En résumé, c’est bien la combinaison de déséquilibres monétaires et
financiers internationaux et de comportements inappropriés au niveau
microéconomique qui est responsable du déclenchement de la crise, de sa
propagation et de son ampleur.
Nous pouvons clairement déduire de cet épisode, en cours, qu’un régime de
croissance basé sur l’endettement privé est insoutenable à moyen terme. Il n’est
pas possible de soutenir durablement la croissance d’une économie dans laquelle
les inégalités de revenu se sont accrues, une économie où le seul moyen de
maintenir un haut niveau de consommation, de croissance, est de permettre
l’endettement des plus pauvres. Soutenir la consommation via l’effet de richesse
(lié à la hausse des cours des actifs acquis) quand les gains de productivité
d’une économie ne suffisent plus à augmenter simultanément les profits et les
salaires réels (pourvoir d’achat) ne peut être une solution durable.
L’endettement ne peut résoudre le problème des inégalités.

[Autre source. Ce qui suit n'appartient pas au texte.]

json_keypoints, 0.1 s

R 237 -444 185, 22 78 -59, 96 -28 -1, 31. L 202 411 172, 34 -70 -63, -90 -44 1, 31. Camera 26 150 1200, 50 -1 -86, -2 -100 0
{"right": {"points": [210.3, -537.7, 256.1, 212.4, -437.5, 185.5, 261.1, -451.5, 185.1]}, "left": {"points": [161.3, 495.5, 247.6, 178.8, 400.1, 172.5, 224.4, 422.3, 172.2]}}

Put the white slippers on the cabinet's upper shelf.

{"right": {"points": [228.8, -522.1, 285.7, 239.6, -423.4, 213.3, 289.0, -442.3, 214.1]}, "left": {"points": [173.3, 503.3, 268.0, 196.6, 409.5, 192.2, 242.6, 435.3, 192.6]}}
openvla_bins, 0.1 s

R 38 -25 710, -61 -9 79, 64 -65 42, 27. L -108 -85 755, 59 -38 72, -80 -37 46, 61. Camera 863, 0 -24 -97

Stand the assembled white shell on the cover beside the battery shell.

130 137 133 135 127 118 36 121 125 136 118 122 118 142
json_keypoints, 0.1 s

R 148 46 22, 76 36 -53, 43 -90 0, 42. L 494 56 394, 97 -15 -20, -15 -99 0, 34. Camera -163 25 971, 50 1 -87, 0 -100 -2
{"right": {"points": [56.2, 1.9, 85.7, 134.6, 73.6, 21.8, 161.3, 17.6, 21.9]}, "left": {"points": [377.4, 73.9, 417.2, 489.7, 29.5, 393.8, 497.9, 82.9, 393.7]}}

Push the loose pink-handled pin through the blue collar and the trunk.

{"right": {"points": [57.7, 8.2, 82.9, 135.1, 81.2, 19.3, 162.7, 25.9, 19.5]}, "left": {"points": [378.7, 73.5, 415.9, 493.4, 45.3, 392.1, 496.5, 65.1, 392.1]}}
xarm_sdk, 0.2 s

En conclusion, il me semble que les problèmes financiers, monétaires,
économiques et sociaux du monde ne pourront être résolus tant que les Etats, la
puissance publique, ne mettront pas collectivement en place un système dans
lequel les déséquilibres macroéconomiques de grande ampleur aux niveaux
nationaux, régionaux et mondiaux, ne seront plus soutenables. Il est
indispensable de repenser et changer non seulement les principes de
fonctionnement des acteurs au niveau macroéconomique mais également au niveau
microéconomique. Ces changements doivent s’opérer à un niveau global car la
globalisation, et les interdépendances qu’elle crée, impose des réponses
concertées et coordonnées face aux risques de déflation et de dépression.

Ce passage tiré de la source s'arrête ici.